Editorial: Sources and propagation of ultra-low frequency waves in planetary magnetospheres

Editorial on the Research Topic
Sources and propagation of ultra-low frequency waves in planetary magnetospheres

1 Introduction

Ultra-low frequency (ULF) waves, with frequencies from 1 mHz to 1 Hz, play a crucial role in the dynamics of planetary magnetospheres throughout our Solar System (e.g., Glassmeier and Espley, 2006; Volwerk et al., 2013; Liljeblad and Karlsson, 2017). They mediate the transfer of electromagnetic energy from the solar wind into the magnetosphere and are important drivers of particle acceleration and transport in planetary radiation belts (e.g., Zong et al., 2017). At Earth, enhanced ULF wave activity is typically associated with geomagnetic storms (Sandhu et al., 2021). High ULF wave power results in efficient electron acceleration to relativistic energies in the radiation belts, posing a risk to satellites orbiting in this region of space (e.g., Baker et al., 2018). Understanding ULF wave physics is thus critical both from the viewpoint of fundamental space physics and for space weather forecasting, and important efforts are being made to address the major open questions in the field.

This Research Topic compiles new results and comprehensive reviews of key aspects of ULF wave research. Here, we summarise the key points of these articles, sorted into four categories: transmission of externally-driven ULF waves, properties of field line resonances, new methodologies for ULF wave investigations and impact of ULF waves on radiation belt particles.

2 Transmission of ULF waves into the magnetosphere

Magnetospheric ULF waves can either be generated internally by local plasma instabilities, or originate from outside of the magnetosphere. External wave sources include fluctuations in the solar wind parameters, magnetopause surface waves, and waves driven by cyclotron instabilities upstream of the bow shock.

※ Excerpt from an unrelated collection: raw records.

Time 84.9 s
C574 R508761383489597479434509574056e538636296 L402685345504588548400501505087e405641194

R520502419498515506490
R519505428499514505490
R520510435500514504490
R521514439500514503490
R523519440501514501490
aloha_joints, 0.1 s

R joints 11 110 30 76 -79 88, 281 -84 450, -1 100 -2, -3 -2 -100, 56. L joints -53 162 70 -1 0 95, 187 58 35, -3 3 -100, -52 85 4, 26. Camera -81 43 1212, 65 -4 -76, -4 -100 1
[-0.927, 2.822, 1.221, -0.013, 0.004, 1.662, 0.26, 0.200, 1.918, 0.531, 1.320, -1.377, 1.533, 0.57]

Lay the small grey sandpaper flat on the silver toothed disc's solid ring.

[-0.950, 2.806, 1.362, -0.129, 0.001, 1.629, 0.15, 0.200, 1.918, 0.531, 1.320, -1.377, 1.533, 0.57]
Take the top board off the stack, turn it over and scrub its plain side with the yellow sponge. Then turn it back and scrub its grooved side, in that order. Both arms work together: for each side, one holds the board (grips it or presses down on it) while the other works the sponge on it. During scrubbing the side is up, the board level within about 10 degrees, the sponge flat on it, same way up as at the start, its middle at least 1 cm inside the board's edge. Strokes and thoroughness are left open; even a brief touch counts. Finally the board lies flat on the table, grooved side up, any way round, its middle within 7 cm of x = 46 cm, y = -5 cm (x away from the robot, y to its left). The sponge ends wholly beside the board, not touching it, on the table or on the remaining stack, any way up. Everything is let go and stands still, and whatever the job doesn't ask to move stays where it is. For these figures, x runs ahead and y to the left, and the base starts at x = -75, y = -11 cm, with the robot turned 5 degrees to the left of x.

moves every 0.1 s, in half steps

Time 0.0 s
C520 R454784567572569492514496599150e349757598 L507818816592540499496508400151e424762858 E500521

It is still unclear how these externally-generated waves enter the magnetosphere and how their properties control the resulting ULF wave activity inside the magnetosphere.

Villante et al. emphasise the challenges encountered in connecting magnetospheric ULF waves with their external sources. Simultaneous observations by different solar wind monitors reveal that the dominant frequencies of the plasma density fluctuations vary depending on the exact parcel of solar wind probed by the spacecraft. Furthermore, the obtained frequencies are dependent on the selected spectral analysis technique and one must be cautious when interpreting the data. Numerical simulations can help alleviate some of these issues, as the exact conditions just upstream of the magnetosphere can be known at all times (Zhou et al.). Using a 2D global hybrid-Vlasov simulation, Zhou et al., investigate the interaction of solar wind density fluctuations with the Earth’s outer magnetosphere. The varying upstream conditions lead to motion of both the magnetopause and the bow shock, as well as changes in the magnetosheath wave activity. In another numerical study, Turc et al., focus on ULF waves generated in the foreshock, comparing their properties for different solar wind conditions. They find that the wave power strongly depends on the Alfvén Mach number, from the foreshock to the magnetosphere, suggesting wave transmission.

3 Field line resonances

Field line resonance (FLR) is a very basic process through which the magnetosphere establishes standing Alfvén waves with position dependent frequencies, which can be detected by a variety of experimental techniques. The Research Topic includes three papers on the latest development in different aspects of FLR. The review article by Elsden et al. provides a comprehensive overview of the recent theoretical development of FLR in 3D magnetosphere geometry. In the traditional theoretical studies of FLR, a simple geometry such as a box model is often adopted for the magnetosphere to make the mathematics tractable (Southwood, 1974). In the real magnetosphere, the magnetosphere is dominated by the dipole magnetic field but the mass density structure is far from axially symmetric. Despite the asymmetry, FLR signatures are ubiquitous. Elsden et al. describe how this is possible. The review article by Lysak compares FLRs in the terrestrial and Jovian magnetospheres. The models for the FLR at Jupiter illustrate how the plasma structures unique to that planet, such as the plasma torus formed by Io, produce spatial and frequency structures of FLR that are vastly different from those found at Earth. The research paper by Warden et al. presents a detailed comparison of techniques to evaluate the latitudinal width of FLR using ground magnetometer data. The resonance width has a significant relevance to the widely used technique to determine the field line eigenfrequencies using data from latitudinally separated ground magnetometers.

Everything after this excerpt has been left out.